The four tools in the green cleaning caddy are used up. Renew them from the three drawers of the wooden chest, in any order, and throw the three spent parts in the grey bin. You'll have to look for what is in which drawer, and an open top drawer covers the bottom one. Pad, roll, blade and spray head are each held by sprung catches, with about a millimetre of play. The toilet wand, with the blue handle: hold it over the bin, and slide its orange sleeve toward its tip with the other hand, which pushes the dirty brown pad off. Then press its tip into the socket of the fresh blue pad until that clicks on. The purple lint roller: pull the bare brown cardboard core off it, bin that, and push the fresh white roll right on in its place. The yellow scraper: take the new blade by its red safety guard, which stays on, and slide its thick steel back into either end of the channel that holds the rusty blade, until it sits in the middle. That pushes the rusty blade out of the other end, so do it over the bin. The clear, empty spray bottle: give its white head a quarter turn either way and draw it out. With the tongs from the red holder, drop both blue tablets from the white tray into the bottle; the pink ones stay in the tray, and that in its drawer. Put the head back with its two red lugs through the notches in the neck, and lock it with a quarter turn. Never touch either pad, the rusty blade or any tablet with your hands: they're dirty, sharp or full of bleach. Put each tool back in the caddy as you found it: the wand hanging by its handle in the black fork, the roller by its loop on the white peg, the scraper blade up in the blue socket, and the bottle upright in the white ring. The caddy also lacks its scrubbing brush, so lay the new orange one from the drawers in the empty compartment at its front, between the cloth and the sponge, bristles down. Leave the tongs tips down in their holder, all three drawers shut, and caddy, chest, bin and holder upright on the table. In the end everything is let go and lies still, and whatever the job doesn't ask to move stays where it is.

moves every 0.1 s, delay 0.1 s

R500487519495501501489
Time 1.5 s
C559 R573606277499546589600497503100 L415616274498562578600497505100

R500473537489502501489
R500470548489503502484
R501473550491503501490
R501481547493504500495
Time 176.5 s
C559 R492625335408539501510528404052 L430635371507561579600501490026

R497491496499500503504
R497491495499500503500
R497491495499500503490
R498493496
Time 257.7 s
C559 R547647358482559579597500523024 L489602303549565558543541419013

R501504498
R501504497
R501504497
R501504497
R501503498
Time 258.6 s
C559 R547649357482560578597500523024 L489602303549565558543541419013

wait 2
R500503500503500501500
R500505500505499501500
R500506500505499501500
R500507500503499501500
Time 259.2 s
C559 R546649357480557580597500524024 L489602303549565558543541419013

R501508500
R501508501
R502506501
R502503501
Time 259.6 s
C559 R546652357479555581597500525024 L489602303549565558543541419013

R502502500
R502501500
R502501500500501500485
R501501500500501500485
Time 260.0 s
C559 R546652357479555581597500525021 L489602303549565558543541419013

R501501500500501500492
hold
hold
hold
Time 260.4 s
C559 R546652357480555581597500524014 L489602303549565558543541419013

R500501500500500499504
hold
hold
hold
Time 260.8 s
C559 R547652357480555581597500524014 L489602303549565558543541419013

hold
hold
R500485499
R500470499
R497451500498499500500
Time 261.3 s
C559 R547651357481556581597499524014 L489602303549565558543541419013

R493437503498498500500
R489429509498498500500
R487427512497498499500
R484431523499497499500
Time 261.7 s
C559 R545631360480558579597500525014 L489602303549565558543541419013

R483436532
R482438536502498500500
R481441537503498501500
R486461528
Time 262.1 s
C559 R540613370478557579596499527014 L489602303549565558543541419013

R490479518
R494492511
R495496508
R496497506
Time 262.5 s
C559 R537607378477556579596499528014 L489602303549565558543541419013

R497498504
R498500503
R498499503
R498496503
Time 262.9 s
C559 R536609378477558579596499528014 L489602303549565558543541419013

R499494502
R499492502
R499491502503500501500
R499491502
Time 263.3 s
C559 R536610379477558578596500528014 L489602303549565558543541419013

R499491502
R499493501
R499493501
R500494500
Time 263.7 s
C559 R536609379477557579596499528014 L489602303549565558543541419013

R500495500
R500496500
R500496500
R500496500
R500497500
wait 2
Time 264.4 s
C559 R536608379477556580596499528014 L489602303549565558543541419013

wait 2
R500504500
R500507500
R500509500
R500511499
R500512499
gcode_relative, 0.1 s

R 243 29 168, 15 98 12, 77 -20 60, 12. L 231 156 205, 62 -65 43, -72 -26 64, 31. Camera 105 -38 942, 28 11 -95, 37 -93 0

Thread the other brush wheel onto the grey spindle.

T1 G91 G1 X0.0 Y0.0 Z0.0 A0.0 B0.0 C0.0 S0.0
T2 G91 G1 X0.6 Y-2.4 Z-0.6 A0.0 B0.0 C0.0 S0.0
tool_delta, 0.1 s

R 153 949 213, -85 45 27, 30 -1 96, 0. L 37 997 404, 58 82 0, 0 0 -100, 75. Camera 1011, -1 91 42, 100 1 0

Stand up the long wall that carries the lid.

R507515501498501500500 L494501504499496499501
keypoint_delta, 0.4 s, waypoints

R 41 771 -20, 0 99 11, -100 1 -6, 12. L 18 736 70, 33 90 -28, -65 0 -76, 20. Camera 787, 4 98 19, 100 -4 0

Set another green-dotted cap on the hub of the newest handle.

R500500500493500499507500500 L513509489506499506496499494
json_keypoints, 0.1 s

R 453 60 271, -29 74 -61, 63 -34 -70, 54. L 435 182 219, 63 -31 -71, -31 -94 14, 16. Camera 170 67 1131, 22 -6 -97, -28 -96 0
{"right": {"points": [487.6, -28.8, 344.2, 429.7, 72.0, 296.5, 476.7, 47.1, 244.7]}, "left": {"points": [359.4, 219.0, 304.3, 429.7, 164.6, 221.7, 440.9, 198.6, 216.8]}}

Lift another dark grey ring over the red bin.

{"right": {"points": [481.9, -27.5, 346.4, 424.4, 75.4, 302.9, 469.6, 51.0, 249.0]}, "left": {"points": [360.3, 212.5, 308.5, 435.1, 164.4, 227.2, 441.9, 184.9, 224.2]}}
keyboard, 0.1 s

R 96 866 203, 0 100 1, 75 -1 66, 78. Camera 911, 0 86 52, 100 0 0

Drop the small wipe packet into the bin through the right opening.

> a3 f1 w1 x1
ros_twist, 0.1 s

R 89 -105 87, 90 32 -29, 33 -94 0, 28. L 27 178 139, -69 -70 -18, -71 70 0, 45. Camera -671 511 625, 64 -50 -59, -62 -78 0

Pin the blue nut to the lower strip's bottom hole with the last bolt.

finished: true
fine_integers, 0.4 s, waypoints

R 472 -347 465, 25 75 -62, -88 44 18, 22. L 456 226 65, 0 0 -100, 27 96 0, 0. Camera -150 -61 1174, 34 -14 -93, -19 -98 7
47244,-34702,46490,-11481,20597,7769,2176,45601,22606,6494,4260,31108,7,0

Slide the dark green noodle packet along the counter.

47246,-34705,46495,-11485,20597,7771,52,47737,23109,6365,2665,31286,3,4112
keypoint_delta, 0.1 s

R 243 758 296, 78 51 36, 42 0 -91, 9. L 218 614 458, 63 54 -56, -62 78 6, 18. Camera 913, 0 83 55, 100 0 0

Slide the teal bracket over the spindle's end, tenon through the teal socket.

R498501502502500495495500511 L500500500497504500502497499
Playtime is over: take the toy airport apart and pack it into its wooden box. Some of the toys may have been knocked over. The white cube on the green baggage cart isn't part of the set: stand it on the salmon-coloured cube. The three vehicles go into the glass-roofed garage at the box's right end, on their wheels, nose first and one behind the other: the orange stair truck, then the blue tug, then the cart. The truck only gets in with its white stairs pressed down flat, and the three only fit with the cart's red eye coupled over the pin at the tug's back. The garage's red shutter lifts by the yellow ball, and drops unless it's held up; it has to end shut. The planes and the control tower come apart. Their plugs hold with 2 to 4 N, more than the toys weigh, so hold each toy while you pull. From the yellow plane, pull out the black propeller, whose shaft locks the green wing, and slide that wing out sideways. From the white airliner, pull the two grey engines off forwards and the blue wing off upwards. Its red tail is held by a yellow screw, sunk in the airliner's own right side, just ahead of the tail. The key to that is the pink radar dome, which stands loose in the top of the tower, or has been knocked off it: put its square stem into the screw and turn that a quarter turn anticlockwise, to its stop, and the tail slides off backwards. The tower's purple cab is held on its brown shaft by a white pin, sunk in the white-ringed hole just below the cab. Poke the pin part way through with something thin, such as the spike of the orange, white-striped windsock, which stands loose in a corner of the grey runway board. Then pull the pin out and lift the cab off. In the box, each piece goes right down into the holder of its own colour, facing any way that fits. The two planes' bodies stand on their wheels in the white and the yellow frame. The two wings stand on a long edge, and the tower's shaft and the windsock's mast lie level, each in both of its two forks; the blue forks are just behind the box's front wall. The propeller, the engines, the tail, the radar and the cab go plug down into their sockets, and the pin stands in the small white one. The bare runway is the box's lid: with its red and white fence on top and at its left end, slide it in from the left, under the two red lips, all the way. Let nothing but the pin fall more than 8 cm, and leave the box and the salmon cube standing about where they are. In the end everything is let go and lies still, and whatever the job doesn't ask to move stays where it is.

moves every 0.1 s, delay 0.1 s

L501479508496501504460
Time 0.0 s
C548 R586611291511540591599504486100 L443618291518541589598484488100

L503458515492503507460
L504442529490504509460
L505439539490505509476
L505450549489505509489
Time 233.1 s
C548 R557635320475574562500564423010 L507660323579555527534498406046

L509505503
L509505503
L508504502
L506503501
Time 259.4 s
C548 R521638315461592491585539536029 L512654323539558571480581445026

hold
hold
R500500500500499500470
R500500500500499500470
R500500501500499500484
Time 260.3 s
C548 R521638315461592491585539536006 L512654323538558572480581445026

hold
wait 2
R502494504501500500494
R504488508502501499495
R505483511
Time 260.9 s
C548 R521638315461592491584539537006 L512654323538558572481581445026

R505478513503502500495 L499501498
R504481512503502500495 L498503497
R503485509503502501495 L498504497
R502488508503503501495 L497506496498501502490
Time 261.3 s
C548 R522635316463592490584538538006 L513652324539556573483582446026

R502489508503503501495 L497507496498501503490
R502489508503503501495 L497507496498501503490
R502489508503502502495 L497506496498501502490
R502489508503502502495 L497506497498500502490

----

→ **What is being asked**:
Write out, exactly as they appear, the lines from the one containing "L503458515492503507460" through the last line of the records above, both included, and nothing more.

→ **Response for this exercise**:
L503458515492503507460
L504442529490504509460
L505439539490505509476
L505450549489505509489
Time 233.1 s
C548 R557635320475574562500564423010 L507660323579555527534498406046

L509505503
L509505503
L508504502
L506503501
Time 259.4 s
C548 R521638315461592491585539536029 L512654323539558571480581445026

hold
hold
R500500500500499500470
R500500500500499500470
R500500501500499500484
Time 260.3 s
C548 R521638315461592491585539536006 L512654323538558572480581445026

hold
wait 2
R502494504501500500494
R504488508502501499495
R505483511
Time 260.9 s
C548 R521638315461592491584539537006 L512654323538558572481581445026

R505478513503502500495 L499501498
R504481512503502500495 L498503497
R503485509503502501495 L498504497
R502488508503503501495 L497506496498501502490
Time 261.3 s
C548 R522635316463592490584538538006 L513652324539556573483582446026

R502489508503503501495 L497507496498501503490
R502489508503503501495 L497507496498501503490
R502489508503502502495 L497506496498501502490
R502489508503502502495 L497506497498500502490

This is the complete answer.